Прибежали Николай, санитарки, Лидия Ивановна. Осколки убрали, пол вытерли, Серёже дали свежее бельё. Санитарки хотели поругать мальчика за разбитый графин, но Карп Иванович заступился:
— Моя вина — я в ответе. А парня не трогайте.
Серёжа лежал тихо и всё думал и думал. Невесело было на душе.
— Вот ведь какая ошибка получилась у нас, сынок! — гудел над ним голос Карпа Ивановича. — Ну да ладно — переживём. Главное — ты духом не падай! Жить-то ведь надо, никуда не денешься. А от гимнастики не отказывайся, мальчишество своё переломи. В больнице век жить не будем, выйдем и мы на белый свет, а там всяко приходится.

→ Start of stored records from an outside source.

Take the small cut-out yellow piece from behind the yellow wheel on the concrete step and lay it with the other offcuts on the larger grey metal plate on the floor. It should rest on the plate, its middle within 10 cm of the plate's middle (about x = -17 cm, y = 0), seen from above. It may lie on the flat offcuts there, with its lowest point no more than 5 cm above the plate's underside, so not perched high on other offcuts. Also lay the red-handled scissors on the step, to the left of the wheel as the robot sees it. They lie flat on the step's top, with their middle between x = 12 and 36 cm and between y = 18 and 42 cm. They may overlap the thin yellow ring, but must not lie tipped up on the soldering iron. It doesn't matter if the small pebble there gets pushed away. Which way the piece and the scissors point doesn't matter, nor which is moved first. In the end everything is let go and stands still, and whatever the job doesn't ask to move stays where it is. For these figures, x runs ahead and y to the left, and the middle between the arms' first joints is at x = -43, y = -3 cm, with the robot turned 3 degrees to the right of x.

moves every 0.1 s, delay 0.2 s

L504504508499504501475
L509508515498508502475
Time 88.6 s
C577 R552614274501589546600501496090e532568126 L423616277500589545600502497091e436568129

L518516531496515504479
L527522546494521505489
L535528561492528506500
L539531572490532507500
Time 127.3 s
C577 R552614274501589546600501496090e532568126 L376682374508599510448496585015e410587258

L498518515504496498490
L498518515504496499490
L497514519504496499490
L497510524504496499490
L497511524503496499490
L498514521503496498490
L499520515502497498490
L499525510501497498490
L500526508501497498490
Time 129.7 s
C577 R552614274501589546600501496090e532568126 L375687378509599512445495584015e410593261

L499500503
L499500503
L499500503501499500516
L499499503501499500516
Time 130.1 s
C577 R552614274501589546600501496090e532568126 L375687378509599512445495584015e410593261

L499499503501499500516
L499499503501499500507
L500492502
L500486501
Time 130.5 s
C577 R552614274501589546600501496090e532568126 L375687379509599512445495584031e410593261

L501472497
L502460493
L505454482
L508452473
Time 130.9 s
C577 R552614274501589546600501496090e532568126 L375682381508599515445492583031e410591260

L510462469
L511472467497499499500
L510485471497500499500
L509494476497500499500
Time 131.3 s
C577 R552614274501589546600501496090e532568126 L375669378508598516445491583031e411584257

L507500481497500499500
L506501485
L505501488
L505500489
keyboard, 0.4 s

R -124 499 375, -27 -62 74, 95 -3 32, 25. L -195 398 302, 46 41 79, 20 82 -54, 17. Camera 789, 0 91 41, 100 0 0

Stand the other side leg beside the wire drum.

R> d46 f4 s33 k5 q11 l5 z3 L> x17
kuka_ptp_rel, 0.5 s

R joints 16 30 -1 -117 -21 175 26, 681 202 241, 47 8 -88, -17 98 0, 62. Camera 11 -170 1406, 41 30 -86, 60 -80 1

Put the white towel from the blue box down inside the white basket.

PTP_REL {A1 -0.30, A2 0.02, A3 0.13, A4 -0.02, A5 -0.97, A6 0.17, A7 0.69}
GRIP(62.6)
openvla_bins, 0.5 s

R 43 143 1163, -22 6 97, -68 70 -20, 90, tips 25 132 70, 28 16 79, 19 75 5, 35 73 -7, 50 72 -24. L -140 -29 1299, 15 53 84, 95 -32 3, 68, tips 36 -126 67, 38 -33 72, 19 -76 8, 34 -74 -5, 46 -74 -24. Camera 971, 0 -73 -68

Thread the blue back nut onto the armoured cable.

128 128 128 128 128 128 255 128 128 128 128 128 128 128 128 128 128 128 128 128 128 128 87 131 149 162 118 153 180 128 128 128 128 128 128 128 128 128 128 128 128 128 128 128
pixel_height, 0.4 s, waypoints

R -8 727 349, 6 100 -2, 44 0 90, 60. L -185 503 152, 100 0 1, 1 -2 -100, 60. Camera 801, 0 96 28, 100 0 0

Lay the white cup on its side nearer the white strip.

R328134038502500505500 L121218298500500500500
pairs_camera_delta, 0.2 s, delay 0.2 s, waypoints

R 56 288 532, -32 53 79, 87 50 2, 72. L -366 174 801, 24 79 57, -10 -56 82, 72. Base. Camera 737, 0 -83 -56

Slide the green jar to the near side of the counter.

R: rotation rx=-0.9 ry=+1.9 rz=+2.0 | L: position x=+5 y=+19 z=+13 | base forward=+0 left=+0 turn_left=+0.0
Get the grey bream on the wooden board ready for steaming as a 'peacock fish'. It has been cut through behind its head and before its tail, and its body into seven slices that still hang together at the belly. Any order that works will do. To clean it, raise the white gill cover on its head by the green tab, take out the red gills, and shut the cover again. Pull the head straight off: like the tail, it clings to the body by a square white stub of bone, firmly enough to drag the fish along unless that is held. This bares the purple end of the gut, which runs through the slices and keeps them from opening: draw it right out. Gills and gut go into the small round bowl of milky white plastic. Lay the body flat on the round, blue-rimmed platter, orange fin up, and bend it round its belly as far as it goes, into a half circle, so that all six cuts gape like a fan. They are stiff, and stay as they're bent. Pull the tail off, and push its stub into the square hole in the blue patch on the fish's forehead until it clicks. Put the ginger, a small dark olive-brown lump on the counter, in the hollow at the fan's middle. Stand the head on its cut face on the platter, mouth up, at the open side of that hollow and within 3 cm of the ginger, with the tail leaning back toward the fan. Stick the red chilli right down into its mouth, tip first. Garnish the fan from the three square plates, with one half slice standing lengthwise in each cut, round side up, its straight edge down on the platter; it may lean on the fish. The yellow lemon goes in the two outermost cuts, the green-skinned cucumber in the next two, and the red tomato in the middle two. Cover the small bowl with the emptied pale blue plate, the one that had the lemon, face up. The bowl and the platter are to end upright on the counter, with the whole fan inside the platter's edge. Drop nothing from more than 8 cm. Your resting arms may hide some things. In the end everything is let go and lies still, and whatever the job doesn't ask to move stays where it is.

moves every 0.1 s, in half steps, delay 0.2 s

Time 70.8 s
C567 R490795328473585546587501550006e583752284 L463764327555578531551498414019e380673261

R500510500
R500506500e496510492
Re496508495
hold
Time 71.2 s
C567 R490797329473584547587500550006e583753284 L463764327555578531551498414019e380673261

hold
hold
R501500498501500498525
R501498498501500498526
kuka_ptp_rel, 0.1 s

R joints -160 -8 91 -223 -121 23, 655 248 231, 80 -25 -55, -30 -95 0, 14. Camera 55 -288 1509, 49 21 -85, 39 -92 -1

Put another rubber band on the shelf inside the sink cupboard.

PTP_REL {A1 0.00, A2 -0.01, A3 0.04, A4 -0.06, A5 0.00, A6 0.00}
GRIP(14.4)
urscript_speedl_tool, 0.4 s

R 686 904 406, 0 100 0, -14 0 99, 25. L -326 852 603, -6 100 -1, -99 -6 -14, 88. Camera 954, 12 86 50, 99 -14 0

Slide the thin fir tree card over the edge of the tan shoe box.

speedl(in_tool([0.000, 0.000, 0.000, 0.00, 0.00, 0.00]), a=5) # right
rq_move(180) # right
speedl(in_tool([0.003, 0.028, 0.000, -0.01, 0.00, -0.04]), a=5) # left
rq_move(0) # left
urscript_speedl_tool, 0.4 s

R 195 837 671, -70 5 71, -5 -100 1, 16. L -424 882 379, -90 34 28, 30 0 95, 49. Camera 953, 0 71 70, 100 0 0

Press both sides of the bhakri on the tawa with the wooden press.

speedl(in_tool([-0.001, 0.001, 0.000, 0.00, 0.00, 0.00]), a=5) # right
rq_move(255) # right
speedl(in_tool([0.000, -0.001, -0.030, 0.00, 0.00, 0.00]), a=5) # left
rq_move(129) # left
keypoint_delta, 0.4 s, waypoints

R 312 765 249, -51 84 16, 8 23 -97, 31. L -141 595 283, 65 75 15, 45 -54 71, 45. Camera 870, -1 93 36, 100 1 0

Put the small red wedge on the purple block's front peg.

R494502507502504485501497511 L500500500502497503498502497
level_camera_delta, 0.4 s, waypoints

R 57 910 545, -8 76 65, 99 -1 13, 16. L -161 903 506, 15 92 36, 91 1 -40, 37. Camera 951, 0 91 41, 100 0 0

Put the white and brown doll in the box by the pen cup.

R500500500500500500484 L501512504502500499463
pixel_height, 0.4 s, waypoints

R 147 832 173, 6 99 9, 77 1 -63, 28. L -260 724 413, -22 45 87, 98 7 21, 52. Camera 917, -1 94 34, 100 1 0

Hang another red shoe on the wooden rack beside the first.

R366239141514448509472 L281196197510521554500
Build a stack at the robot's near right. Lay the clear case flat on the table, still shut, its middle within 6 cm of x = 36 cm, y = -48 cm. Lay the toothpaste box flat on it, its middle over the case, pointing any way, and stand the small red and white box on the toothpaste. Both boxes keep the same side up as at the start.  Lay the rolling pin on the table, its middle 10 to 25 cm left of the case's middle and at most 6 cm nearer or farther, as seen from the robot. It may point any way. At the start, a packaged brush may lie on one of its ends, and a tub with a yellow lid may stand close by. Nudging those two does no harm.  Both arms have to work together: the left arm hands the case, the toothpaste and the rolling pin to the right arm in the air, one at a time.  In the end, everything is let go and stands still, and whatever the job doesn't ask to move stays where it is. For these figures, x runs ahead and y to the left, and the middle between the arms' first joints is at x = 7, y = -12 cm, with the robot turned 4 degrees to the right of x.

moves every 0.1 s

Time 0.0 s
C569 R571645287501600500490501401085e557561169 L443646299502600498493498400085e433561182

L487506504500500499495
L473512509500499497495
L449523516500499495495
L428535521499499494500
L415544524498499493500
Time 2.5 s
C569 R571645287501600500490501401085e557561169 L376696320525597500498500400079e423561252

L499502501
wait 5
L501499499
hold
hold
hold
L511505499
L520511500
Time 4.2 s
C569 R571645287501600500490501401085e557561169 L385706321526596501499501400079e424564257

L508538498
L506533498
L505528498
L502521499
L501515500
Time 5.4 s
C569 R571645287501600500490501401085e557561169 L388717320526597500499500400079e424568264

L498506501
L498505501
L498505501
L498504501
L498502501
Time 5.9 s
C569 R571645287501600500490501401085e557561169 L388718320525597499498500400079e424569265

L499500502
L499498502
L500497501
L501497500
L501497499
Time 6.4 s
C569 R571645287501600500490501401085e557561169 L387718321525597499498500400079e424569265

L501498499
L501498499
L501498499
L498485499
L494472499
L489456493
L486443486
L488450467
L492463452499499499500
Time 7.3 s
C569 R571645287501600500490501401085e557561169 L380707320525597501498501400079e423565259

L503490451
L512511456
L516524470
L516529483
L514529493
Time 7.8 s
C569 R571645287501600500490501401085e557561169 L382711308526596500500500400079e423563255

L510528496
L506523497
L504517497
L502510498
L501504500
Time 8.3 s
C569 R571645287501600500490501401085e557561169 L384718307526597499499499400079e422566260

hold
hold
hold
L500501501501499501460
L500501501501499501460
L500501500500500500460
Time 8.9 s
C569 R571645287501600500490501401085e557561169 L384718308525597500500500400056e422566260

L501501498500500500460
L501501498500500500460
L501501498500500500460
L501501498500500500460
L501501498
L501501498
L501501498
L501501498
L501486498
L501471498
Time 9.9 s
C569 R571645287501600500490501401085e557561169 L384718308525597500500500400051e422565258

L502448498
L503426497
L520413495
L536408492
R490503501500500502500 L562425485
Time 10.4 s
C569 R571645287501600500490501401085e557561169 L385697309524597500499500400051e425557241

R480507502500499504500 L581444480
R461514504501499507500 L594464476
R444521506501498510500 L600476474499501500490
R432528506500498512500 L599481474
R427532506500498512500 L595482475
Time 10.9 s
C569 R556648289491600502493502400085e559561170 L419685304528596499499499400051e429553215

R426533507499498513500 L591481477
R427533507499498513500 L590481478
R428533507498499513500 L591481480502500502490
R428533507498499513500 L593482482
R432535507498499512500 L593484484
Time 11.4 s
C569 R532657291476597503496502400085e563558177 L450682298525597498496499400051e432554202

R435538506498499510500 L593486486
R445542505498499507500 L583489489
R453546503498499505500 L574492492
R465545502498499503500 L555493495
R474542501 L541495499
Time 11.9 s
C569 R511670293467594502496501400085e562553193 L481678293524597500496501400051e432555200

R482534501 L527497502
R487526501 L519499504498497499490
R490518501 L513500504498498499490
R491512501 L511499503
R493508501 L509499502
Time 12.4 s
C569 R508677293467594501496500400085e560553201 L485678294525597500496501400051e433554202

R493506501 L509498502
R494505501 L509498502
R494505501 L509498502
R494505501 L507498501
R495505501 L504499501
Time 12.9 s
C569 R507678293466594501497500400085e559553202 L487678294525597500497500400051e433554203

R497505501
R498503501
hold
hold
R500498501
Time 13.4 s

«Скорей бы уж уйти отсюда», — думал Серёжа, глядя в ярко освещенное окно.
Чувствовалось приближение весны. Солнце стало греть сильнее, настывшие за ночь морозные рисунки растаяли, виднелась красная крыша противоположного дома. На ней совсем не было снега, свисали длинные сосульки.
Там, за окном, был мир здоровых и сильных людей.
Сверкая и искрясь, он точно дразнил Серёжу — светлый, радостный, весёлый и такой недоступно далёкий. Когда-то и Серёжа был такой же, как и все, мог свободно бегать и ходить, а теперь он уже не может быть там. Ему надо делать гимнастику, привыкать ходить на костылях.
Утром Серёжу не пришлось понуждать делать гимнастику. Он охотно сам взялся за дело и выполнил всё, что требовалось. Запыхавшись, лёг отдыхать и украдкой под одеялом пощупал мускулы: ему казалось, что после такой старательной работы они должны хотя бы немного окрепнуть. Но мускулов ещё не было.
Дней через пять ему разрешили учиться ходить на костылях. Всей палатой совещались, как это сделать получше, и решили провести первый урок в больничном коридоре сразу после завтрака.
Когда вышли из палаты, то оказалось, что в коридоре много людей. Серёжа насупился — он и так волновался перед своим первым путешествием, а тут ещё целая толпа будет смотреть! А вдруг он растянется посреди коридора, как тогда в палате? И мальчик оттолкнул костыльки, которые подставлял ему Коля:
— Не хочу!
— Это ещё почему? — удивился Карп Иванович.
— Разве не видите? Стесняется, — сказал Коля.
— Напрасно! Без людей, Серёжа, не проживёшь. Вся жизнь наша на людях проходит...
— Не хочу! — упрямился Серёжа.
— Слово-то какое нехорошее: не хочу. А лыжников помнишь? Думаешь, они тоже говорили — не хотим в ночь-полночь в лес итти какого-то мальчишку спасать? Нет, брат! Раз надо — никаких «не хочу» не может быть! Держи костыли!
Серёжа угрюмо посмотрел на Карпа Ивановича, однако костыли принял.